© Today we watched 2 events at the senior Olympics. Our hotel was a hoot—at breakfast, there were all these old people (these folks were easily in their 70s) sitting around drinking coffee and eating the danishes, talking about their triathlon split times, how high they could vault, racing tactics, etc.
©We headed off to watch mom in her racewalking event first. D, J and I were late in arriving because of some highway antics and a 2-mile-walk from the parking area to the starting line of the race. It was just as well because the race got off to a false start because someone forgot to tell the walkers to turn at the 1km mark. So they just kept going. Uphill. In the summer heat. Finally someone chased down the old folks racewalking into the wild blue yonder, and rallied them back to the start to try it again.
©After the race, mom & dad drove on to Montreal. The rest of us wandered around Pittsburgh for the afternoon until time for the volleyball game. The event was in an un-air-conditioned gym with no working fans. So it was 10 games running at a time, the youngest player was 55, and the oldest was Who Knows how old—easily in their 80s—in a 100+ degree gymacafetorium. The youngster spectators (aka us) whined about the heat. The old folks laughed at the heat and played on. Jess’s mom and grandmother played hard. It was fun, in spite of the heat.
©BTW- Spiderstan’s bike race was 2 days before we arrived. He took 3rd place- go Dad!!!
©Then we drove to Montreal. We got in at almost 3:30 am. At the border crossing, the customs agent asked Dan where we were from. Response: “uuuuuuuuuh…..” (and from the back seats: “NORTH CAROLINA!!”) then he asked how long we’d be in Canada. Response: “Uuuuuuuuuh…… two…..uhhhhhh…..weeks”

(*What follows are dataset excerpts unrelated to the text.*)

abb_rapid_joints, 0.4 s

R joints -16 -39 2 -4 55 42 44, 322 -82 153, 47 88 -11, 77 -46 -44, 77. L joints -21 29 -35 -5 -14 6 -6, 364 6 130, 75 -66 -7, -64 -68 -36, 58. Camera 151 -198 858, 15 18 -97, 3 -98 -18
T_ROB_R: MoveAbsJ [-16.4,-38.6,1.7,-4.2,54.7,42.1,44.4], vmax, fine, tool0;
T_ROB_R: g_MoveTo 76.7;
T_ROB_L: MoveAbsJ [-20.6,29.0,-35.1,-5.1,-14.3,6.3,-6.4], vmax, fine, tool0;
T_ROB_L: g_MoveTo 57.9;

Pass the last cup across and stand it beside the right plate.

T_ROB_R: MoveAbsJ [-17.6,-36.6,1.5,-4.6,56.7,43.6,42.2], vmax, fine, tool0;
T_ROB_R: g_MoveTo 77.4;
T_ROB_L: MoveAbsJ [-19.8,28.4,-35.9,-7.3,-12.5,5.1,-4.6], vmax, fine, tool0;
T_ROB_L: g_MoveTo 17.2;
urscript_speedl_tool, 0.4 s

(J) We had a ton of fun watching Susie and my mom and Nana show their stuff! We’re sorry we missed Stanton’s awesome performance, but we know he rocked! Also, goddess of Magnesia, pray for us!

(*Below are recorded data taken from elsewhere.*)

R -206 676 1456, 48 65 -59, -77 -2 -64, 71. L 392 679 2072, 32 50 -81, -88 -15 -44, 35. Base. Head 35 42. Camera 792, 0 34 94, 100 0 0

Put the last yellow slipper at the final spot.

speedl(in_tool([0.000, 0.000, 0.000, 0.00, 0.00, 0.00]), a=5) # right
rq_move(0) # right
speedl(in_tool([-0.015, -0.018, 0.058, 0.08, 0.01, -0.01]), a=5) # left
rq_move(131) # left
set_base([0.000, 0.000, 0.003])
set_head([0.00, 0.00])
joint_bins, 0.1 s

(T) I was back in RDU at work with senioritis.
(E) I tried to sleep a bit but failed. I did have the best coffee of the trip that morning. Who’da thought.
I did get to watch Jess’ mom and Nana play volleyball in a gymnasium that had a serious need for air flow.

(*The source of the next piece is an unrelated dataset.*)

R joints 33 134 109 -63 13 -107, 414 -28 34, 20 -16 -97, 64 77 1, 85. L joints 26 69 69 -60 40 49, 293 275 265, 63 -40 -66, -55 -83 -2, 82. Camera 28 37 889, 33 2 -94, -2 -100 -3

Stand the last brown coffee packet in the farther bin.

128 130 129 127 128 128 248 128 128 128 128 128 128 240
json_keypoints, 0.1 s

Making seniors play volleyball with artificially induced heart attack weather doesn’t seem right. It must have been 100 degrees in there. It was so hot it was hard to breath, and I was wearing a kilt. The kilt got lots of smiles. I even got a lecture, a lady asked what I had on under my kilt. I told her ‘Sandals’. She
then proceeded to tell me that I shouldn’t wear anything because it defeats the purpose.
(E)We left the games at 4:30.
The Drive to Montreal was long, although we shortened the AAA trip by turning right at Syracuse.
One highlight was the exit sign for Mexico. Apparently it’s quite close to Canada. We managed to get through customs despite Dan’s apparent amnesia about where we lived. We ran into some torrential
Downpours as we drove, little did we know that they would follow us and stay at the same hotel.
As we approached Montreal Dan and I talked while Jess and Cat slept. We arrived at 3:15 am. With a mileage of 1234. By now my sleep deprivation was turning into an ugly experiment. I fell asleep immediately but woke early. Oh well.
(SRT) My lack of training really paid off. I didn’t come in exactly last in my age group. Ah well, that leaves LOTS of room for improvement in 2007! What I lacked in talent was more than made up for by the enthusiastic cheering of my support team! NO one had the cheerleaders that I had! After the race, SGT & I headed off to Canada while the rest stayed to watch the volleyball.
Here's the start of the 5km racewalk. Actually, this might be the false start. I'm not sure. Look how earnest they all look -- it had to have been the false start.
There goes Texas!!!
This was the only picture we got of Fish, his S.O., and my dad on the day of dad's race. I promise all three of them are more attractive in real life ;-)
This was snapped sometime around midnight. Still over 3 hours to go till Montreal.